The wedding fell through, or my part in it, anyway, leaving me the freedom to pursue other avenues. Mine led me to a local school where I watched an artist teach students the technique of encaustic painting, sort of a Photoshop layering using beeswax, brushes and heat guns rather than digital files. Seeing the students create their own works gave me hope for the future of the human race, something I’d not felt for some time but then I’ve been studying the political farce we call government and subjecting myself to online reader reviews, testament to the indomitable witlessness of my fellow Americans. I’ve come to the conclusion that the nation is doomed though it might be my pessimism talking. My timing was off meaning I arrived late for the workshop and had only a few minutes to indulge, but as I turned to leave my eye snagged on five wrinkled canvas aprons hanging on a wall. Something about them was mesmerizing, the interplay of light and shadows, the juxtaposition of rough texture against smooth wall, or maybe that indefinable conviction of seeing beauty in the ordinary and mundane. Without hesitation I lifted the camera and snapped the shutter. 

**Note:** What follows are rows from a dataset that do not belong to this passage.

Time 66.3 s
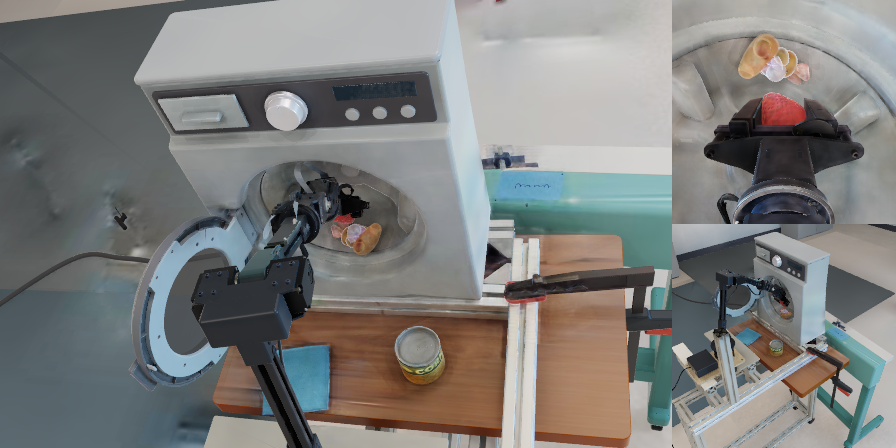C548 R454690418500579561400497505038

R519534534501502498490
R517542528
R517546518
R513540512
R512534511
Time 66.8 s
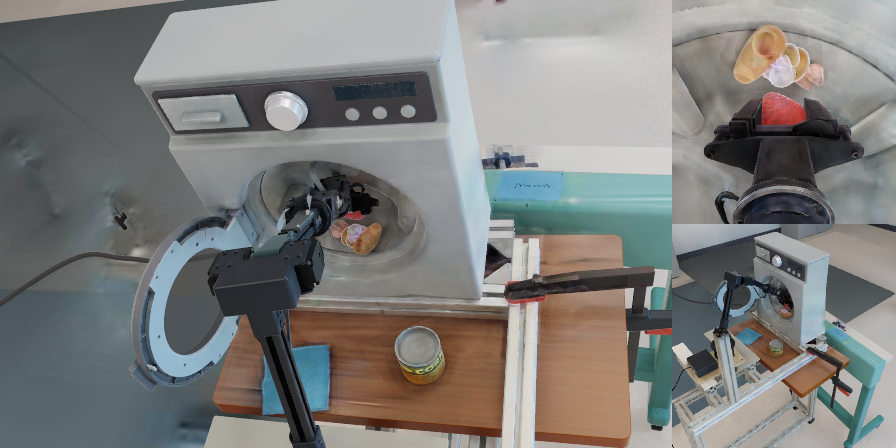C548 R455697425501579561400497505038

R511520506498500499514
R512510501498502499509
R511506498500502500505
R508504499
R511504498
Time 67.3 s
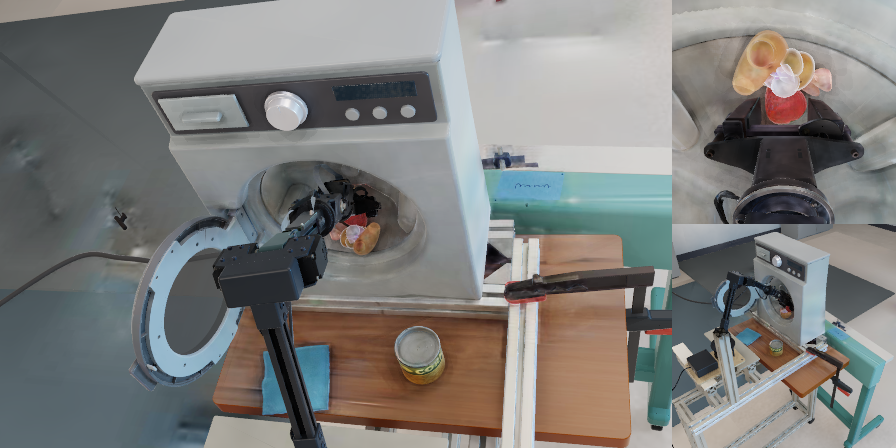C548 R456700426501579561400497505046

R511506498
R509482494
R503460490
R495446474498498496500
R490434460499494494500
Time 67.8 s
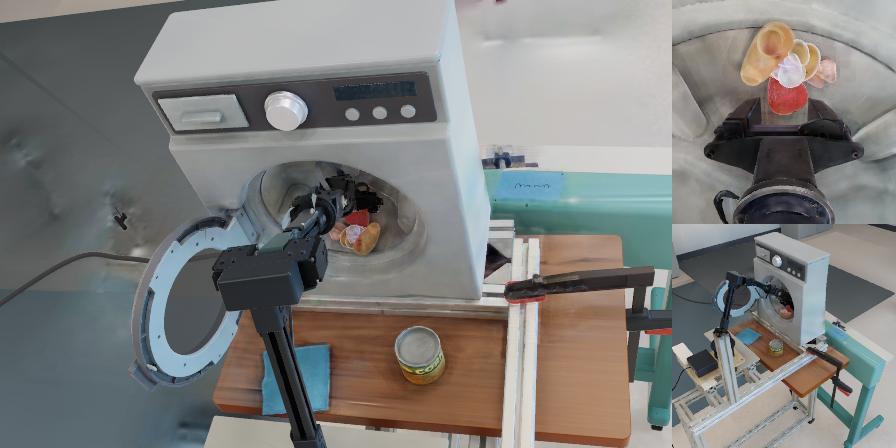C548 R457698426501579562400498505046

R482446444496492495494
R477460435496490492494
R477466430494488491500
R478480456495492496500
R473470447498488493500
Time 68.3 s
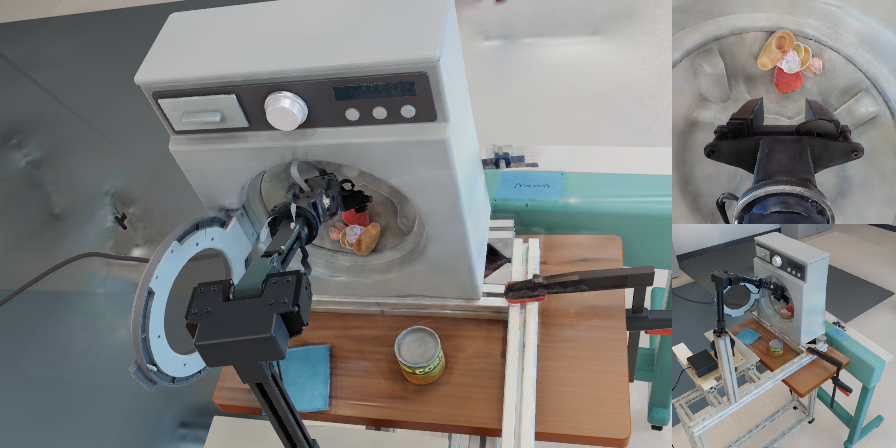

I didn’t have to look at the LCD to know I had what I wanted, not merely an image but a substantiation. Life is a lot simpler than we make it out to be. I could needlessly complicate my remaining minutes by marking the inexorable ticking of the clock, watching the dissolution of our nation or lamenting the grand migration of our birds, or I could do something substantive, something creative, maybe even something beautiful. Why that escaped me before is anyone’s guess, but here before me was the path I was meant to take. So bon voyage, my feathered friends, and bon voyage my U.S.A., we’ve come to Frost’s fork in the road. You go to your perilous journeys and to your doom, respectively; I think I’ll stick around and make myself useful.